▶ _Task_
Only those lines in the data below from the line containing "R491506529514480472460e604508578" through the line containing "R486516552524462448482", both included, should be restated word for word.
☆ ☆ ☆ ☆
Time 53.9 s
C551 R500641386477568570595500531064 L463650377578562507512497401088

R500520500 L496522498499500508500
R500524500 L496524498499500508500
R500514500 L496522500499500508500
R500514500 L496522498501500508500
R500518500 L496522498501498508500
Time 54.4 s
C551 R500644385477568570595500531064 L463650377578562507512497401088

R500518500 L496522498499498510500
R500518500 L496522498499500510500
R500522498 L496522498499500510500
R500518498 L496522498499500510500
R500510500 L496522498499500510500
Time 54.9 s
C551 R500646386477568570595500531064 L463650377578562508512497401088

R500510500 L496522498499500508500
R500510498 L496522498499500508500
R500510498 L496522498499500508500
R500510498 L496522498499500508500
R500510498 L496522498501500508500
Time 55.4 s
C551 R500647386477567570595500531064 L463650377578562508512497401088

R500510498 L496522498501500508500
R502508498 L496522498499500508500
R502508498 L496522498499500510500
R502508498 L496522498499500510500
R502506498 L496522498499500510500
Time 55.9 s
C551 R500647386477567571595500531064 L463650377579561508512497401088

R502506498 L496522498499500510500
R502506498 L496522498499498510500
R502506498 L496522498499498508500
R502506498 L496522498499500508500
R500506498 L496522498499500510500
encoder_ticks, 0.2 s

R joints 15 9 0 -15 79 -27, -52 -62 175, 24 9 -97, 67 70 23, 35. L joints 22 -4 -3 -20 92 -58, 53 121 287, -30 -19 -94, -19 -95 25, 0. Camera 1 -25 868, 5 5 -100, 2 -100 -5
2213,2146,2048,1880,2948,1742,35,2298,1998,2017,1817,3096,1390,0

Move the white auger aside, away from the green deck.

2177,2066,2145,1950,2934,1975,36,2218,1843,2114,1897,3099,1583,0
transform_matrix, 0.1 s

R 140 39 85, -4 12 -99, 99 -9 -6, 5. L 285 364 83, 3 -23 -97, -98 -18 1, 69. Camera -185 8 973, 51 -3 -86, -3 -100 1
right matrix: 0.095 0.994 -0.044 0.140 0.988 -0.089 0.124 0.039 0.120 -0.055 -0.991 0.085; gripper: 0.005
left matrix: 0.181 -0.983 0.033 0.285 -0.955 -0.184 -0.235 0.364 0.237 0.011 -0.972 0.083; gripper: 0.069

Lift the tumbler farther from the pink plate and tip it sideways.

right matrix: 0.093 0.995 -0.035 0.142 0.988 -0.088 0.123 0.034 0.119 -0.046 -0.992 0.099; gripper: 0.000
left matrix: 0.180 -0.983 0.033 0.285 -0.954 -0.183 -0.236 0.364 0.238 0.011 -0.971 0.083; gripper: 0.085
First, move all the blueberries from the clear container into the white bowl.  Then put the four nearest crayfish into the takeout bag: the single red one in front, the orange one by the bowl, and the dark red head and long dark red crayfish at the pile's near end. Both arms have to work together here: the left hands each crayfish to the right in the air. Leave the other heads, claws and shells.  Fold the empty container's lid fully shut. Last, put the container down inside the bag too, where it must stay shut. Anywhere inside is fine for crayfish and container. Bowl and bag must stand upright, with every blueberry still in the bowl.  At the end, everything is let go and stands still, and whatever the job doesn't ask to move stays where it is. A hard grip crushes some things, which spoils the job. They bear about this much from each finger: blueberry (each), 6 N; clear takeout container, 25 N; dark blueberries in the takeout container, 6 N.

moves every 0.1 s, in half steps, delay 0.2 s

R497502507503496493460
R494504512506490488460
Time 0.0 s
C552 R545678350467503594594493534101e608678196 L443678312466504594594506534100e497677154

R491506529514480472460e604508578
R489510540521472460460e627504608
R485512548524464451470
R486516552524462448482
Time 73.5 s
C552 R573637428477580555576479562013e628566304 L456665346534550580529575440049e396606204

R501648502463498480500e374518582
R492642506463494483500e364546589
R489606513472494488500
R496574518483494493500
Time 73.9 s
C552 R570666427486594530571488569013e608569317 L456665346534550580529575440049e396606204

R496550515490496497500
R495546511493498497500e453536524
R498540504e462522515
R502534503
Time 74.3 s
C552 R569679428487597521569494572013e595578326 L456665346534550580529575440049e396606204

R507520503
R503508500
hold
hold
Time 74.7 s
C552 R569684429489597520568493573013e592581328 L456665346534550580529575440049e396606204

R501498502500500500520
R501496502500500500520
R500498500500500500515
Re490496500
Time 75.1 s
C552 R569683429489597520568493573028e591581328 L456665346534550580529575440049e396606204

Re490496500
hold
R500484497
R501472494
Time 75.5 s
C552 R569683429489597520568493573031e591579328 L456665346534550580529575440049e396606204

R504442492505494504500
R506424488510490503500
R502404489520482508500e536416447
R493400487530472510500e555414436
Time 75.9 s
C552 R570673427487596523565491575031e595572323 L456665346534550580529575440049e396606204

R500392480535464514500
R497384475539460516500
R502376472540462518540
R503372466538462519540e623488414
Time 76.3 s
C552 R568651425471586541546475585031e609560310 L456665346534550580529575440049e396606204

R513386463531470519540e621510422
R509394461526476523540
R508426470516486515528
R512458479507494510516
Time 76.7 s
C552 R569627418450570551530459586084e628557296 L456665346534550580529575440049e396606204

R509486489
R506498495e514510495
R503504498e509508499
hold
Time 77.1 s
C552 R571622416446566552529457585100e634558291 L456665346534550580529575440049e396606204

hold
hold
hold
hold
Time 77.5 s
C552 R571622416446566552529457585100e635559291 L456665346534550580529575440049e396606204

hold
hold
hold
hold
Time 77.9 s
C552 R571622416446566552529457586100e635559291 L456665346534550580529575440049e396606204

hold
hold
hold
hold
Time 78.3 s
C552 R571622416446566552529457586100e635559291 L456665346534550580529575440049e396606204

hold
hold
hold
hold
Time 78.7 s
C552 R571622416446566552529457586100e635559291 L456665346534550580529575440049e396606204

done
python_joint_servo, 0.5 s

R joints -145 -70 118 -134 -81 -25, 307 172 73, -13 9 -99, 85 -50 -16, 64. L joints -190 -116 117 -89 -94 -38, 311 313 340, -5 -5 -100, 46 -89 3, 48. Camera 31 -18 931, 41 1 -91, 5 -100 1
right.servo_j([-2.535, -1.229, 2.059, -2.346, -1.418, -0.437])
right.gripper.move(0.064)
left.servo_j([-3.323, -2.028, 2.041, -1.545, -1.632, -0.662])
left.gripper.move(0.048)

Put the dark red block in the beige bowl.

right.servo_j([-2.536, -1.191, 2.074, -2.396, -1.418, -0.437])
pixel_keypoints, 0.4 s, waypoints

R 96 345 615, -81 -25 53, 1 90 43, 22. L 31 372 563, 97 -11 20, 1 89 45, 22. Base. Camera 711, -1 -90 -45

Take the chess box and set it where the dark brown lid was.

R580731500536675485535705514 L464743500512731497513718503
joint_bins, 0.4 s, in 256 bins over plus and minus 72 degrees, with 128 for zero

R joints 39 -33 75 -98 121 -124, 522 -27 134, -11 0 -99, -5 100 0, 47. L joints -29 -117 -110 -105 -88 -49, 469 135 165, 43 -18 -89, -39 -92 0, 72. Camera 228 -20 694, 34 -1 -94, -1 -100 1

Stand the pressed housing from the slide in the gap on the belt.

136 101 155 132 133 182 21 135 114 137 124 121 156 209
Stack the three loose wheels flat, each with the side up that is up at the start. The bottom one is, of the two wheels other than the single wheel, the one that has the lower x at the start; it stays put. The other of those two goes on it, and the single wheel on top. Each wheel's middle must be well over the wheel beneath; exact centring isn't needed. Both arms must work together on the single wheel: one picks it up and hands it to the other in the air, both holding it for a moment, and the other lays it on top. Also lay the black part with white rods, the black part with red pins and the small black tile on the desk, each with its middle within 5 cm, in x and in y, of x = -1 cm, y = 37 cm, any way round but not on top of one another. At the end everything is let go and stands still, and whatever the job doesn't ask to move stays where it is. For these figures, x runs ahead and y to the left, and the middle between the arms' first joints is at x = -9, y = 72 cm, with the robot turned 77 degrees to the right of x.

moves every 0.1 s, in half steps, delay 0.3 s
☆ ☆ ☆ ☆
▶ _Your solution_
R491506529514480472460e604508578
R489510540521472460460e627504608
R485512548524464451470
R486516552524462448482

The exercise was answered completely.